近江商人をルーツに持つアイデスの遺伝子

 歴史ある中井家のルーツは、滋賀県の近江商人だった中井源左衛門(光武)にさかのぼる。日野屋という屋号で、日野椀という塗り物の製造販売を手がけ、江戸時代に雑貨や米などの販売を全国的に展開したという。

「日野屋が全国展開する中で、1749年には栃木県大田原に出店し、源左衛門が作った商売の基礎は、このころに完成しました。中井家の墓の筆頭に書かれている中井治左衛門から数えて、私は8代目にあたります。現在のアイデスにつながる事業を興したのが曽祖父の中井弥平で、そこから数えると4代目です。自分が近江商人の末裔だと知ったとき、いま私が経営者でいることも偶然ではなく、必然であるような感覚を持ちましたね」

 初代・弥平が興した饅頭屋は、1930年に「中井酸素溶接所」へと大きな事業変換を遂げた。酸素溶接とは、アセチレンガスに酸素ガスを混合させた高温の炎で行う溶接法で、この酸素溶接で幼児用チェアーの製造を始めた。

「関東大震災を経た昭和初期、地中から飛び出していた水道管を集めて溶接し、チェアーを作っていたといいます。チェアーは皇太子さま(現在の天皇陛下)にも献上されるようになりました。これが現在のアイデスの始まりです」

皇太子さま(現在の天皇陛下)に献上されたチェアー
皇太子さま(現在の天皇陛下)に献上されたチェアー

 そして戦後、2代目の祖父・賢二郎が1949年から子ども用三輪車の製造を開始した。

1950年ごろに製造された三輪車
1950年ごろに製造された三輪車
2人乗り三輪車。後部座席を立てると背もたれになる

2人乗り三輪車。後部座席を立てると背もたれになる

 範光氏の父・慶一氏が2代目から受け継いだとき、彼は独自のものづくり哲学を持っていたという。
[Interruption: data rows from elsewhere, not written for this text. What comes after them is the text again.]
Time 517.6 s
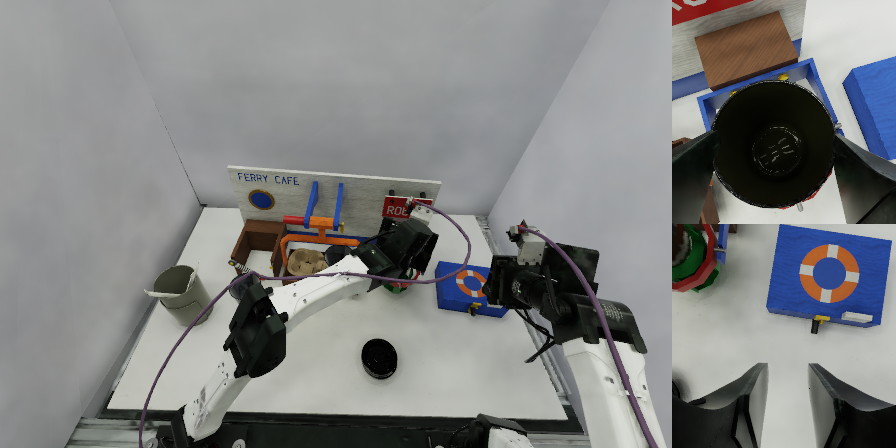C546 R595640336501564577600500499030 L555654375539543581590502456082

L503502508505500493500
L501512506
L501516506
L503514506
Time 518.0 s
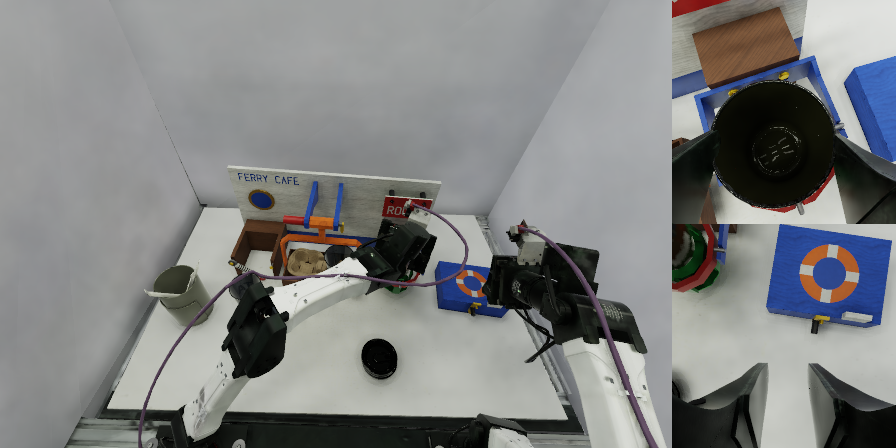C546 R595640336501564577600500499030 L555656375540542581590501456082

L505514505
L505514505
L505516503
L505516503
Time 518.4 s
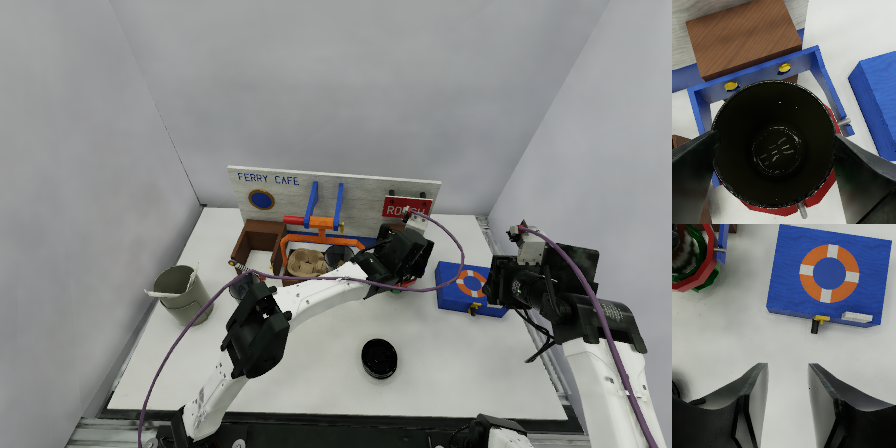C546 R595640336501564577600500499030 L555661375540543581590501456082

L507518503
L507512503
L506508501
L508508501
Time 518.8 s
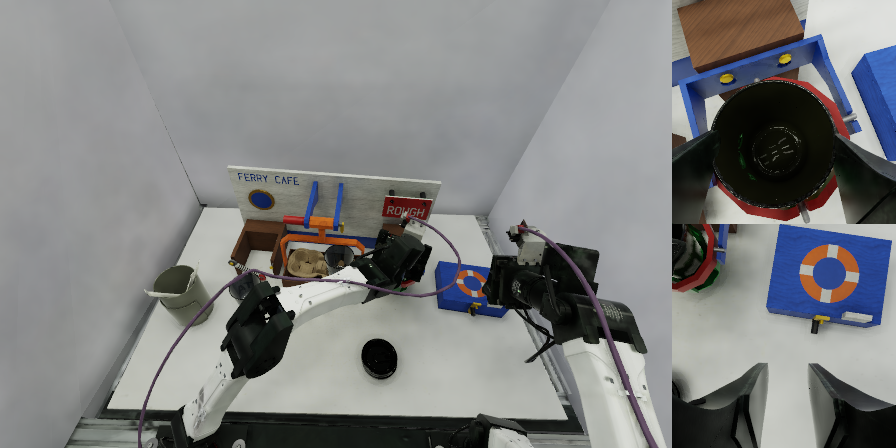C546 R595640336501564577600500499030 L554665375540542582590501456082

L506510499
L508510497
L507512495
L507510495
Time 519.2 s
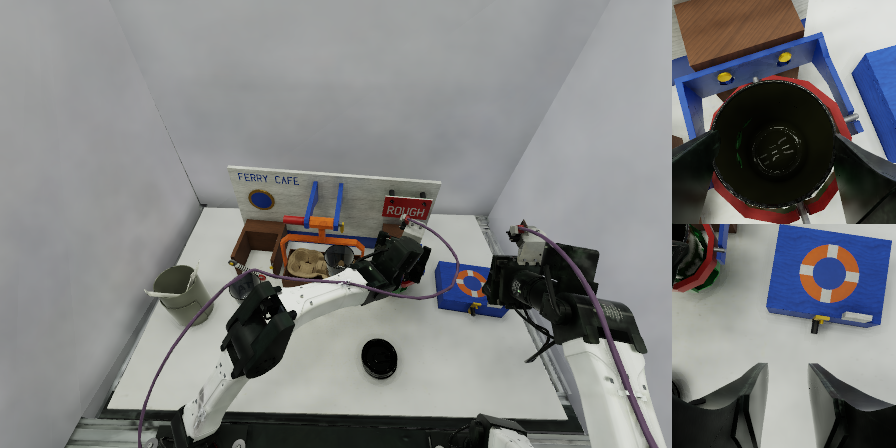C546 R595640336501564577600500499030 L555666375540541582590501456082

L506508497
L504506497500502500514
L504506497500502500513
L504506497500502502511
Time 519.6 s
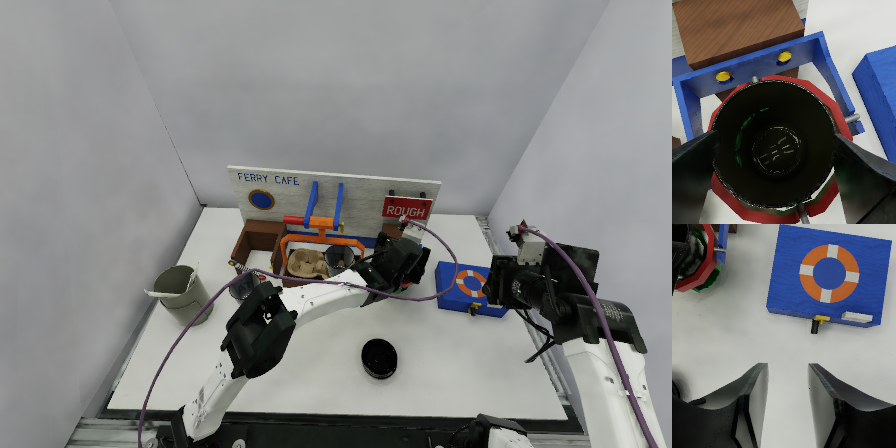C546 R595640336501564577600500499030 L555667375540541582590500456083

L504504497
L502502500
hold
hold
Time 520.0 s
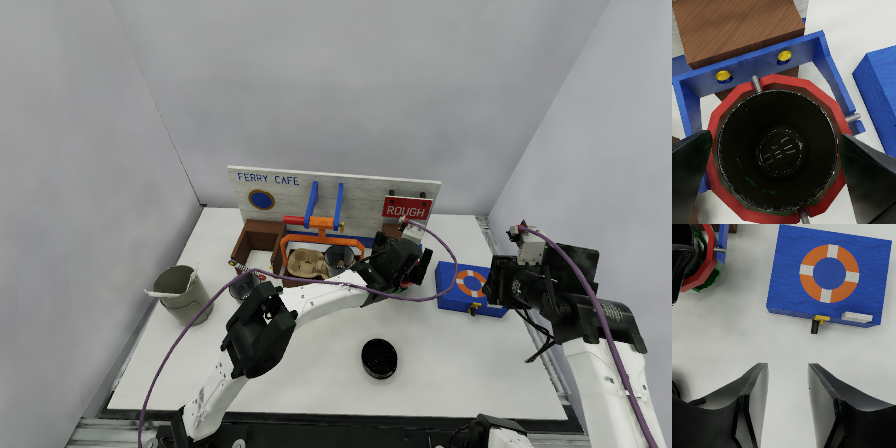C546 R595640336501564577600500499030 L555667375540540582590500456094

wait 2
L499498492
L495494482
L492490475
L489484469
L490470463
「学生時代からデザイン学校に通うなど、デザインに対するこだわりが人一倍強かったですね。また、親が子に与える愛を絶対的に信じていました」

 子どもが喜ぶデザインの三輪車を作りたい──そうした慶一氏の思いが結実したのが、ディズニーキャラクターの三輪車だ。三輪車のデザインにイノベーションを起こしたといえる。

3代目社長・中井慶一氏 韓国の生産工場にて
3代目社長・中井慶一氏 韓国の生産工場にて

「父はディズニーをきっかけとして、ものづくりへのこだわりはそのままに、キャラクターライセンス事業を活用するビジネスへと転換させました。また、子どもが楽しめる三輪車を作り、自ら進んで運動に取り組んで欲しいという思いを実現するために、三輪車の正面におもちゃをつけました。当時の自転車の価格相場が4000円くらいだったのに、おもちゃをつけた三輪車を1万円で売り出したんです。でもそれが付加価値になり、三輪車のマーケットシェアの半分を占めるくらいに大成功しました」

1976年の三輪車商品カタログ
1976年の三輪車商品カタログ

 また父の代になると、それまで製品を問屋に卸していた形から、幼少期に最適な運動の重要性をエンドユーザーに直接訴えるため、自社で商品販売を行うようになる。いち早く受注処理をデジタル化するなど、製造販売のインフラを整えつつ、デザインと性能に優れたのりものを提供できるようになった。

父から事業を引き継いで知った、自身のパーパス

 範光氏が大学を卒業し社会人になるころ、4代目として父から事業承継をする気はほとんどなかったという。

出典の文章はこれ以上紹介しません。